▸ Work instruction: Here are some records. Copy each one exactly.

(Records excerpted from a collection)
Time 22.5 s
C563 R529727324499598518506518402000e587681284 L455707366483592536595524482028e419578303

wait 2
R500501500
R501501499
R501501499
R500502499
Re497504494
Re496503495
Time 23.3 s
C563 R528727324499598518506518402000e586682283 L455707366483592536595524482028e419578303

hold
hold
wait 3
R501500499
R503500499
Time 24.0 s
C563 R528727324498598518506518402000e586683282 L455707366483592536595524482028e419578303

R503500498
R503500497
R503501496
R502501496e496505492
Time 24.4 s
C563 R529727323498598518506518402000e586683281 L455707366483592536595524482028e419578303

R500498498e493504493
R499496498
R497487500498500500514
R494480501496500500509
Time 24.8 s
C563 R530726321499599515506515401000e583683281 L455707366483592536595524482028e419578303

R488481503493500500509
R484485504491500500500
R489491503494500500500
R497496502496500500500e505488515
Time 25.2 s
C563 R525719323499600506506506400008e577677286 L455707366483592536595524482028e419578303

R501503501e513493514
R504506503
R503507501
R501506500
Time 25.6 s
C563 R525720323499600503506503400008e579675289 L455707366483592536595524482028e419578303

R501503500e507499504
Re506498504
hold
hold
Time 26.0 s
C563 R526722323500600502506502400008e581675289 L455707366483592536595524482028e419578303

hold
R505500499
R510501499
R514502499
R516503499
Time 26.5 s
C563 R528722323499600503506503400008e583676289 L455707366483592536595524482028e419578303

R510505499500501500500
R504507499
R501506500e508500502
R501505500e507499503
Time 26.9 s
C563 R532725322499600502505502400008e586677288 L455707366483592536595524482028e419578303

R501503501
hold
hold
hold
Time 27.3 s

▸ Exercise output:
Time 22.5 s
C563 R529727324499598518506518402000e587681284 L455707366483592536595524482028e419578303

wait 2
R500501500
R501501499
R501501499
R500502499
Re497504494
Re496503495
Time 23.3 s
C563 R528727324499598518506518402000e586682283 L455707366483592536595524482028e419578303

hold
hold
wait 3
R501500499
R503500499
Time 24.0 s
C563 R528727324498598518506518402000e586683282 L455707366483592536595524482028e419578303

R503500498
R503500497
R503501496
R502501496e496505492
Time 24.4 s
C563 R529727323498598518506518402000e586683281 L455707366483592536595524482028e419578303

R500498498e493504493
R499496498
R497487500498500500514
R494480501496500500509
Time 24.8 s
C563 R530726321499599515506515401000e583683281 L455707366483592536595524482028e419578303

R488481503493500500509
R484485504491500500500
R489491503494500500500
R497496502496500500500e505488515
Time 25.2 s
C563 R525719323499600506506506400008e577677286 L455707366483592536595524482028e419578303

R501503501e513493514
R504506503
R503507501
R501506500
Time 25.6 s
C563 R525720323499600503506503400008e579675289 L455707366483592536595524482028e419578303

R501503500e507499504
Re506498504
hold
hold
Time 26.0 s
C563 R526722323500600502506502400008e581675289 L455707366483592536595524482028e419578303

hold
R505500499
R510501499
R514502499
R516503499
Time 26.5 s
C563 R528722323499600503506503400008e583676289 L455707366483592536595524482028e419578303

R510505499500501500500
R504507499
R501506500e508500502
R501505500e507499503
Time 26.9 s
C563 R532725322499600502505502400008e586677288 L455707366483592536595524482028e419578303

R501503501
hold
hold
hold
Time 27.3 s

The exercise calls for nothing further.